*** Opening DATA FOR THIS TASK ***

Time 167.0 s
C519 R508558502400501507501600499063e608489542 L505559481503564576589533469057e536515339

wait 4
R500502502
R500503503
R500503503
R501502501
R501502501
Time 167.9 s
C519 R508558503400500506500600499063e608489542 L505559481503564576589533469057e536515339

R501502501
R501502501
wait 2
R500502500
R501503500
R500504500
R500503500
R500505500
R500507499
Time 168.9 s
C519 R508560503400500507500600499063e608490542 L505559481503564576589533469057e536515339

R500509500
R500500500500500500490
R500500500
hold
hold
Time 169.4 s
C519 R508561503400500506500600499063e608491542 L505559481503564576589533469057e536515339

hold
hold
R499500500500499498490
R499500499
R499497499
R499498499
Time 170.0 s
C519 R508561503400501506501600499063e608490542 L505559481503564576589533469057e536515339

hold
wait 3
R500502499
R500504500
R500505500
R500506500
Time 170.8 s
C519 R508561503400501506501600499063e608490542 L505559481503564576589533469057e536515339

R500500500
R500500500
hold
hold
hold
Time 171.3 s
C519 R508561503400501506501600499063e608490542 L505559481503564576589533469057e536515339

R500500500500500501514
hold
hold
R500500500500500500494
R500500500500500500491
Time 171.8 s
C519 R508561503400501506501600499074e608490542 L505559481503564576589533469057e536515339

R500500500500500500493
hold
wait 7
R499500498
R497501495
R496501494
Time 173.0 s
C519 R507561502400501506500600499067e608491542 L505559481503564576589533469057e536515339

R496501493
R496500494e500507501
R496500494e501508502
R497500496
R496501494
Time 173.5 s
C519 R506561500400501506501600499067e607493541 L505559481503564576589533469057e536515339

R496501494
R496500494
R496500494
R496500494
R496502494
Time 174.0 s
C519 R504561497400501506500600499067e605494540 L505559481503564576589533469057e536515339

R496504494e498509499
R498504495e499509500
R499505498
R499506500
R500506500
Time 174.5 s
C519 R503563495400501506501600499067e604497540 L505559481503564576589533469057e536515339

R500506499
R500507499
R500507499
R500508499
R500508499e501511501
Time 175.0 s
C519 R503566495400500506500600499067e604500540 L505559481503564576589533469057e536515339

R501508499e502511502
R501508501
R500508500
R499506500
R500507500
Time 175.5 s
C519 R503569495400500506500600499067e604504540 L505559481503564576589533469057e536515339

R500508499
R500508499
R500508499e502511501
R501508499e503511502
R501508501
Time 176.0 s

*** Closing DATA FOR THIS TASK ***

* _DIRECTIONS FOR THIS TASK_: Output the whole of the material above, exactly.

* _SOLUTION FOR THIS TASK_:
Time 167.0 s
C519 R508558502400501507501600499063e608489542 L505559481503564576589533469057e536515339

wait 4
R500502502
R500503503
R500503503
R501502501
R501502501
Time 167.9 s
C519 R508558503400500506500600499063e608489542 L505559481503564576589533469057e536515339

R501502501
R501502501
wait 2
R500502500
R501503500
R500504500
R500503500
R500505500
R500507499
Time 168.9 s
C519 R508560503400500507500600499063e608490542 L505559481503564576589533469057e536515339

R500509500
R500500500500500500490
R500500500
hold
hold
Time 169.4 s
C519 R508561503400500506500600499063e608491542 L505559481503564576589533469057e536515339

hold
hold
R499500500500499498490
R499500499
R499497499
R499498499
Time 170.0 s
C519 R508561503400501506501600499063e608490542 L505559481503564576589533469057e536515339

hold
wait 3
R500502499
R500504500
R500505500
R500506500
Time 170.8 s
C519 R508561503400501506501600499063e608490542 L505559481503564576589533469057e536515339

R500500500
R500500500
hold
hold
hold
Time 171.3 s
C519 R508561503400501506501600499063e608490542 L505559481503564576589533469057e536515339

R500500500500500501514
hold
hold
R500500500500500500494
R500500500500500500491
Time 171.8 s
C519 R508561503400501506501600499074e608490542 L505559481503564576589533469057e536515339

R500500500500500500493
hold
wait 7
R499500498
R497501495
R496501494
Time 173.0 s
C519 R507561502400501506500600499067e608491542 L505559481503564576589533469057e536515339

R496501493
R496500494e500507501
R496500494e501508502
R497500496
R496501494
Time 173.5 s
C519 R506561500400501506501600499067e607493541 L505559481503564576589533469057e536515339

R496501494
R496500494
R496500494
R496500494
R496502494
Time 174.0 s
C519 R504561497400501506500600499067e605494540 L505559481503564576589533469057e536515339

R496504494e498509499
R498504495e499509500
R499505498
R499506500
R500506500
Time 174.5 s
C519 R503563495400501506501600499067e604497540 L505559481503564576589533469057e536515339

R500506499
R500507499
R500507499
R500508499
R500508499e501511501
Time 175.0 s
C519 R503566495400500506500600499067e604500540 L505559481503564576589533469057e536515339

R501508499e502511502
R501508501
R500508500
R499506500
R500507500
Time 175.5 s
C519 R503569495400500506500600499067e604504540 L505559481503564576589533469057e536515339

R500508499
R500508499
R500508499e502511501
R501508499e503511502
R501508501
Time 176.0 s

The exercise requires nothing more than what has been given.